I’ll preface this by saying that I’m not a total expert in the field, but I can give some ideas as to how I might approach the problem. What follows is mostly an “educated guess” as to an approach.
Sadly, TAMP is an astonishingly difficult problem. A generalized algorithm for optimal solutions, especially when we have dynamic constraints, would be computationally intractable for most cases. However, we can make a few simplifying assumptions:
- The state space dimensionality is low (typically we assume a second order model).
- The space is not pathologically difficult - typically your intakes are tolerant of reasonable errors in alignment, and there are few obstacles around.
- Robot is (hopefully) controllable.
- Our intake is “touch it, own it” - that is, we do not need to stay within a set state for a given amount of time to pick up a piece. For example, if we reach a state where we are directly in front of a ball while traveling at 0ft/sec, we pick it up, even if we were in that state for a very small amount of time.
- There are no constraints on the order in which we pick up the game pieces.
The Approach
For notation: suppose our configuration space is \mathcal{Q}, and the set of control inputs is U.
We can use these assumptions to make a solution by the following strategy:
- For each game piece p_1, p_2, \cdots p_P, we can construct the sets \mathcal{P}_1, \mathcal{P}_2 \cdots \mathcal{P}_P \subseteq \mathcal{Q}, where if a robot state q \in \mathcal{Q} is also in \mathcal{P}_i, the robot picks up the i-th game piece.
- We sample N elements \{q_1, q_2, \cdots q_N\} := Q_{\text{sampled}} of \mathcal{Q}.
- With some clever math, we construct a roadmap of our space, where nearby q_i, q_j \in Q_{\text{sampled}} have known controls u_{i \rightarrow j}(t), u_{j \rightarrow i}(t) \in \mathbb{R^+} \mapsto U to travel between them. We can then use that to create a state transition graph G, whos nodes are Q_{\text{sampled}}, and whose edges are the amount of time it takes to transition between each configuration you sampled.

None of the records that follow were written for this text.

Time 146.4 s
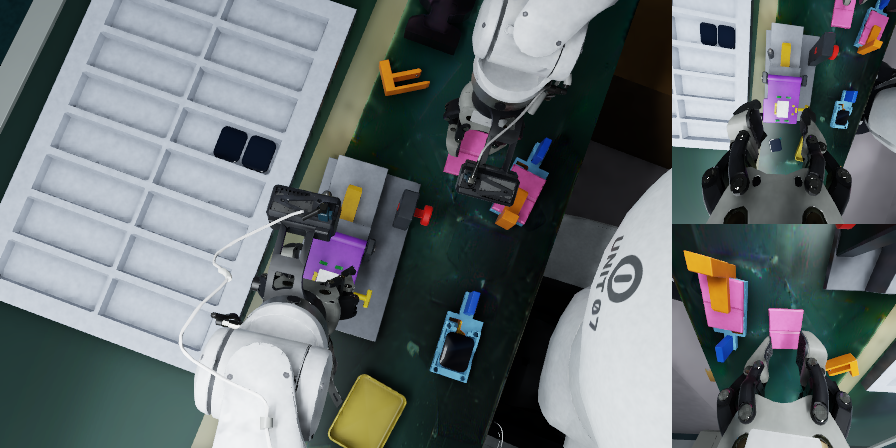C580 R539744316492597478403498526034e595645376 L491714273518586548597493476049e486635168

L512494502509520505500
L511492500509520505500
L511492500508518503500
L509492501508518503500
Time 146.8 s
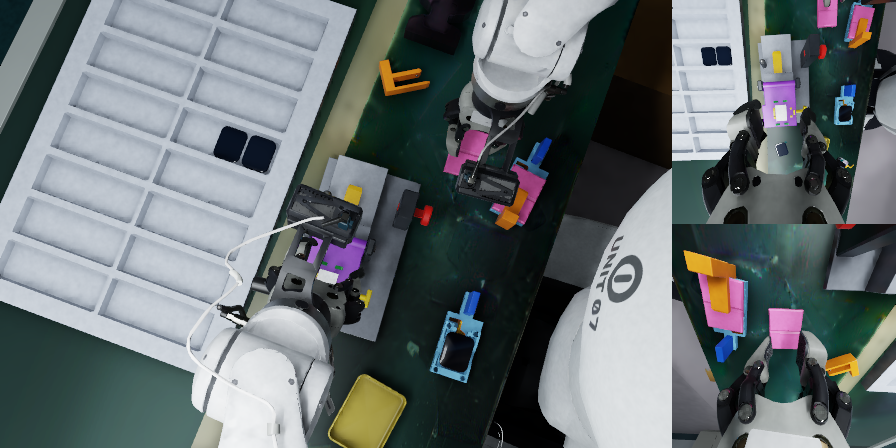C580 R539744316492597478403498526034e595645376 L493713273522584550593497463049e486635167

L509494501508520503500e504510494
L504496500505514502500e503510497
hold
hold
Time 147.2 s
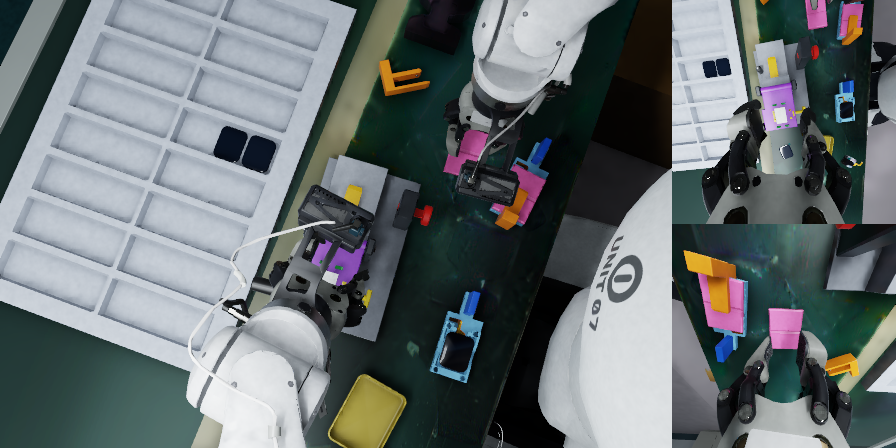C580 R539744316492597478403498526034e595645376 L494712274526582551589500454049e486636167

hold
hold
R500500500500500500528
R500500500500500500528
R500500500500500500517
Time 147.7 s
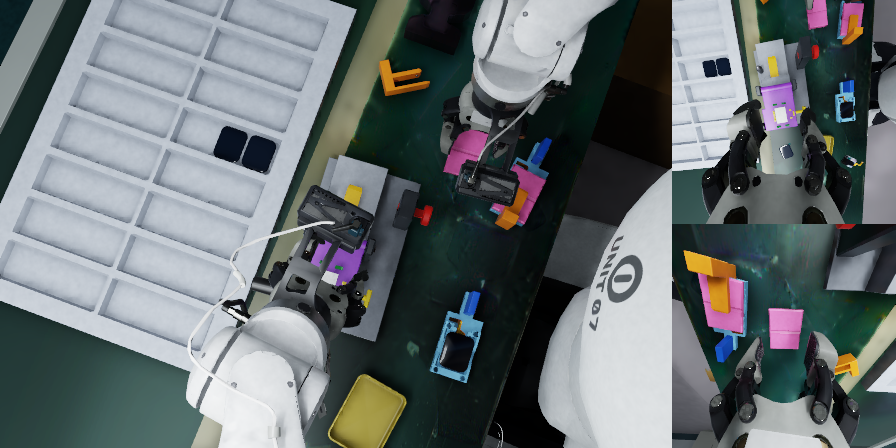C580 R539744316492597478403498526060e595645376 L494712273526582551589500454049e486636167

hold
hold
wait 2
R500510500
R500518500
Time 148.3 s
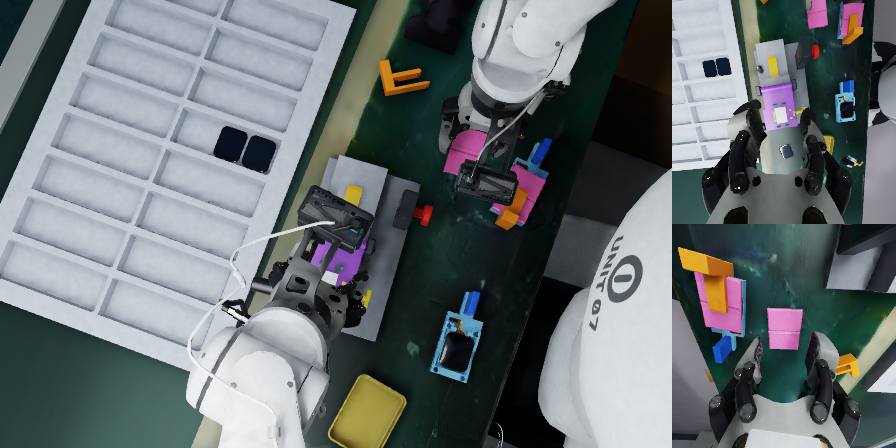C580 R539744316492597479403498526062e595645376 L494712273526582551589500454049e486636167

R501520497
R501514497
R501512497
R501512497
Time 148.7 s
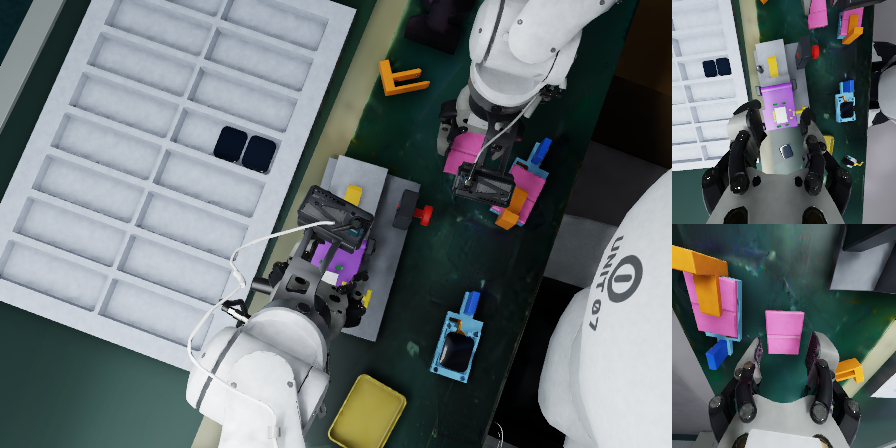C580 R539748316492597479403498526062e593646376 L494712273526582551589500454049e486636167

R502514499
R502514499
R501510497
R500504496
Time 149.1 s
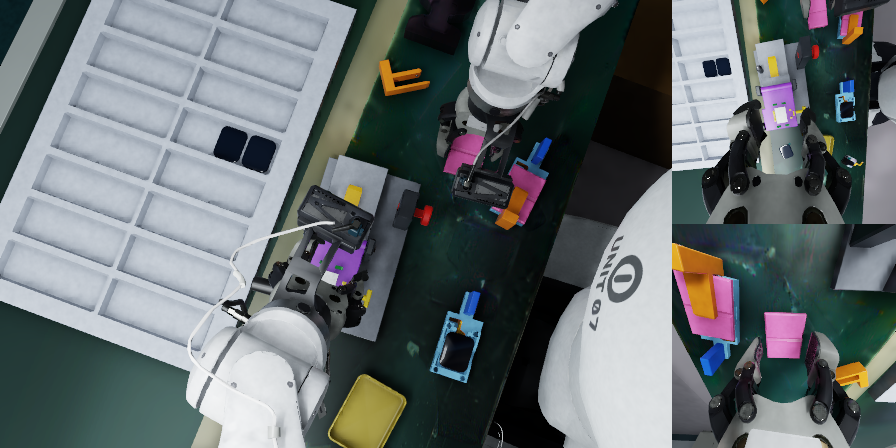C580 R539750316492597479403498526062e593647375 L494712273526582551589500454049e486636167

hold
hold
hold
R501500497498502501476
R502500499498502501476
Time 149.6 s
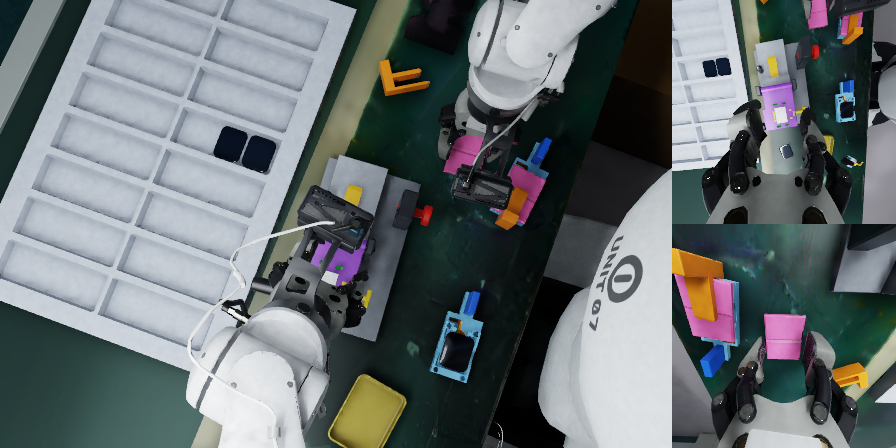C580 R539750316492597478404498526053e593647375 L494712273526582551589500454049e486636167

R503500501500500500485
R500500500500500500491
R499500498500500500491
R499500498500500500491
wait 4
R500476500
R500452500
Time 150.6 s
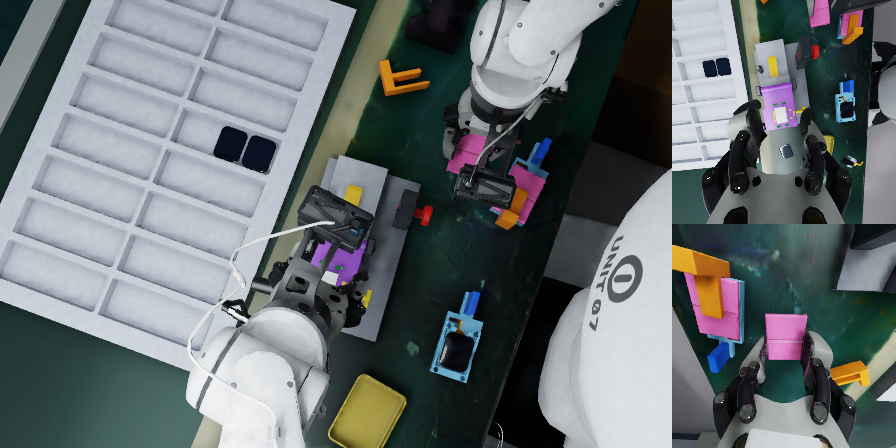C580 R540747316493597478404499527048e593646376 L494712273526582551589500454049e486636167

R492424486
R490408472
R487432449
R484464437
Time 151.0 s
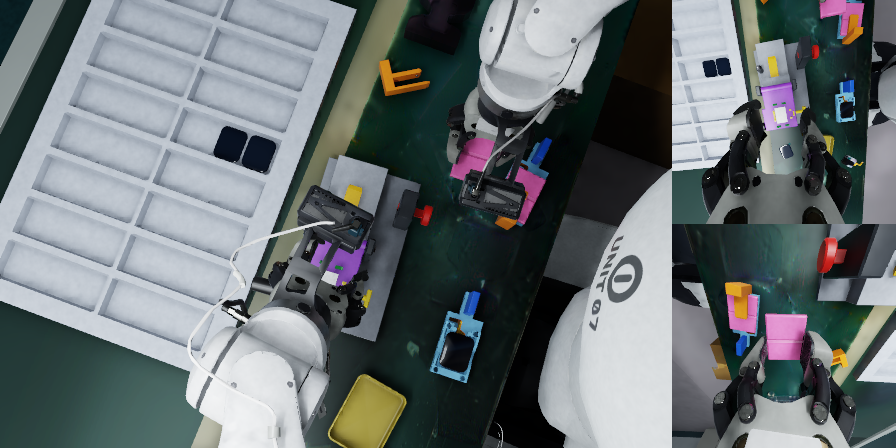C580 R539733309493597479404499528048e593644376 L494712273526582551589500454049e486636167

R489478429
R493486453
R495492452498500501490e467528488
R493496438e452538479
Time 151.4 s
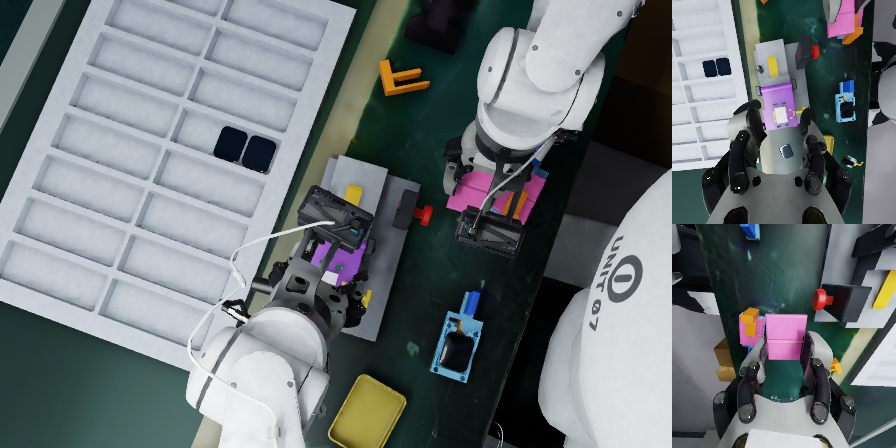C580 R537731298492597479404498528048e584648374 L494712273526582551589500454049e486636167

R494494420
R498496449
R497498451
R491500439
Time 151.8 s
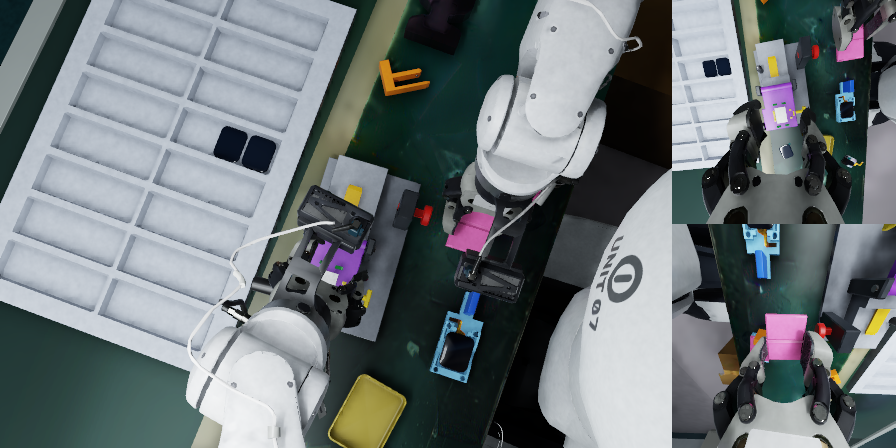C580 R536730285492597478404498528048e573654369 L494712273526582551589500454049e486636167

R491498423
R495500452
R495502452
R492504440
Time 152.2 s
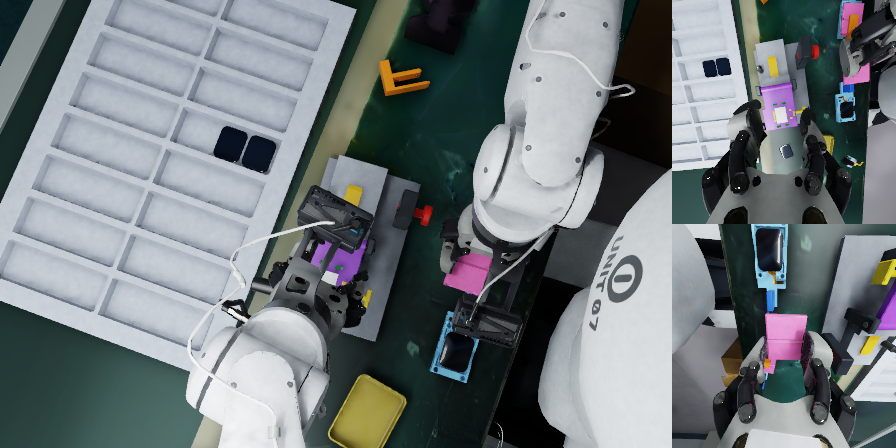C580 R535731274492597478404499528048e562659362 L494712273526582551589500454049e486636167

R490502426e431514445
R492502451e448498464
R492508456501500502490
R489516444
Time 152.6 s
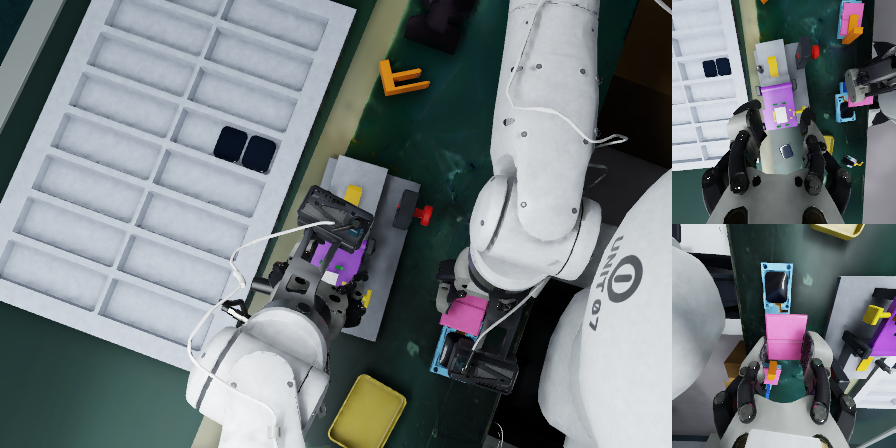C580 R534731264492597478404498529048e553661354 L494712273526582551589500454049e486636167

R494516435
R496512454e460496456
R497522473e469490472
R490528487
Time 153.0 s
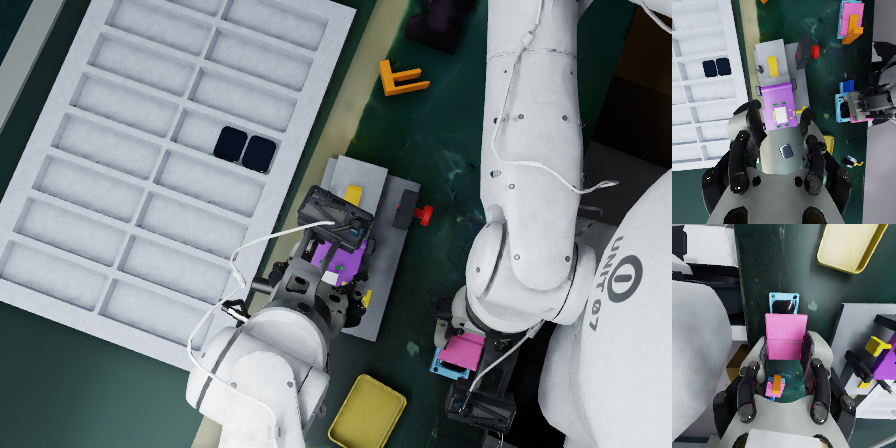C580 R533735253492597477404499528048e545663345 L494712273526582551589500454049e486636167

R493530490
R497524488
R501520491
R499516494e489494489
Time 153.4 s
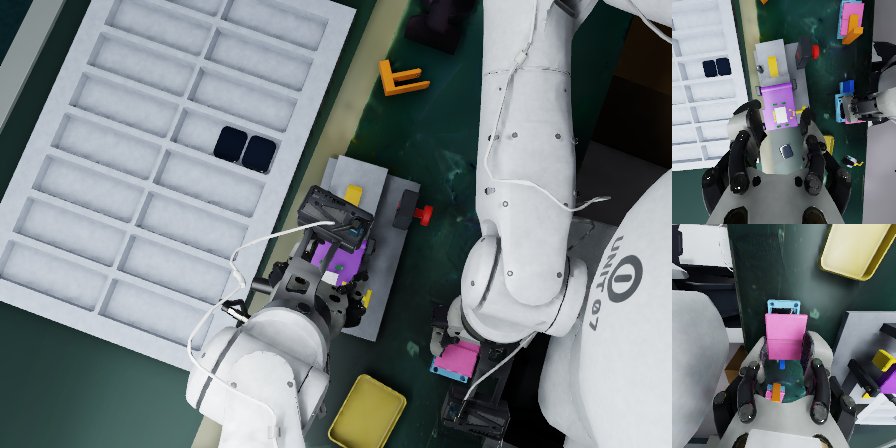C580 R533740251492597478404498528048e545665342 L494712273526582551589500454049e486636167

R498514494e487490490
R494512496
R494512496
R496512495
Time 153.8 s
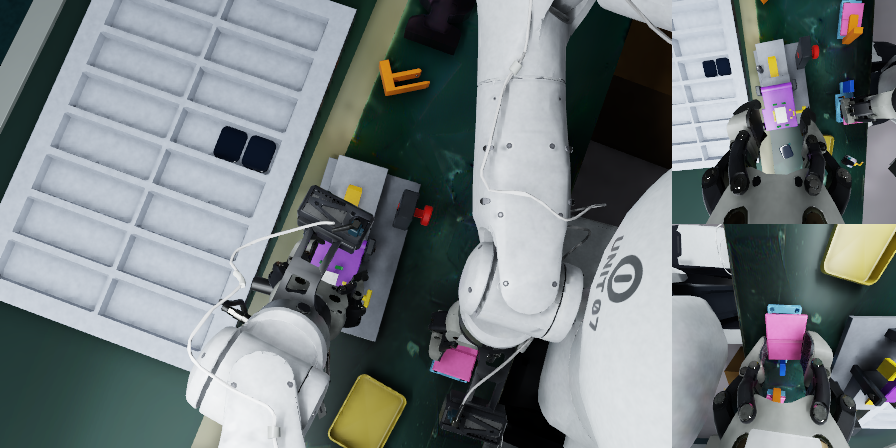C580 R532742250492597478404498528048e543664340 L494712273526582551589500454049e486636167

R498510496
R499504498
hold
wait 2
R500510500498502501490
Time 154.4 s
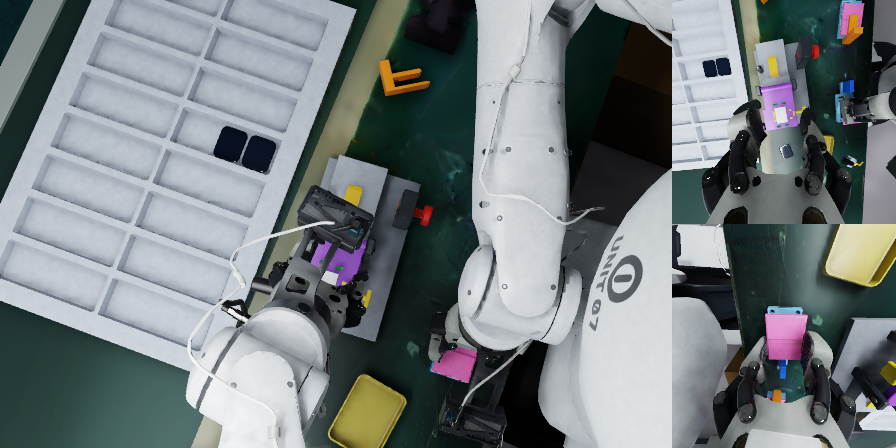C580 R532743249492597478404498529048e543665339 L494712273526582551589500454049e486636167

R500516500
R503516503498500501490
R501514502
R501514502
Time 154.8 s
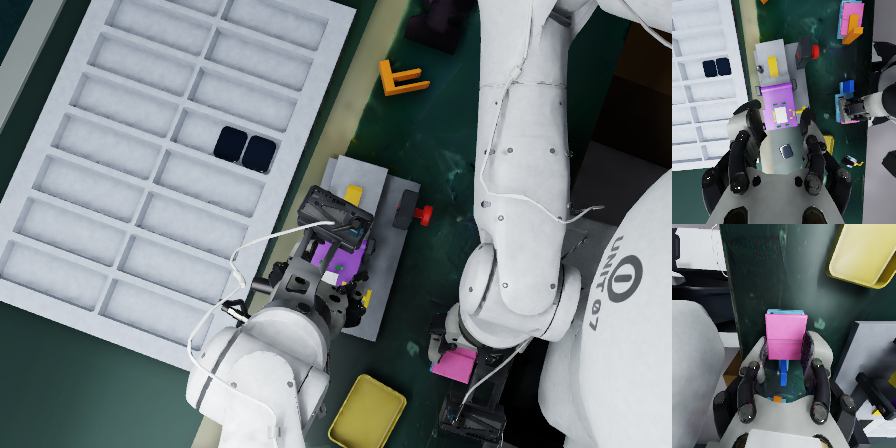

- Construct a traveling-purchaser problem, where a configuration q_i \in Q_\text{sampled} has some product g_j if q_i \in \mathcal{P}_j. We can assume that all products have a cost of 0 here. Once you’ve found your solution as a series of edges, you can go back to your roadmap to find the controls which would make the path through the system.
Some Notes:
For something like a WCD, I would use a second-order differential car model. In it, we typically claim that every q \in \mathcal{Q} is the tuple (x, y, \theta, v, \omega) of position, angle, velocity, and rotational velocity, and our control inputs (u_1, u_2) \in U are the torques on the left and right sides. This gives us the control rule (\dot x, \dot y, \dot \theta, \dot v, \dot \omega) = (v \cos \theta, v \sin \theta, \omega, k_1 (u_1 + u_2), k_2 (u_2 - u_1) ), for some constants k_1 and k_2 determined by the physics of your robot. IIRC, the second-order differential car is controllable (and if you don’t bound your controls, you should be able to make a control which connects to arbitrary states with ease), but I can’t seem to dig up any papers on the topic from a minute or two of searching.
Due to limitations on the physics of your space (for instance, you are limited by the power of your motors and your traction from your wheels) it may be difficult to create a control which connects two different states. In this case, simply do not add that edge to your roadmap.
To construct your roadmap, I strongly recommend using the PRM* algorithm (linked in the roadmap paper above). This will result in a pretty well-formed graph, leading to fast paths.
Closing Thoughts
Pretty much every step here is computationally very intensive, and will have lots of gotchas and fiddly details to hack out. To get really good answers, your roadmap would have to be huge (~10,000 or more nodes), leading to huge computation demands to actually solve. However, this is a very interesting problem. If you relax some of the constraints on the problem, you can make it as hard as you want it, but this is about where the train stops when it comes to applying canonical methods to solve these things. For more reading, I recommend Principles of Robot Motion by Howie Choset et alii.
Additionally, look at the Open Motion Planning Library for implementations of motion-planning algorithms. If you have more questions (or interesting ideas!) don’t hesitate to post them!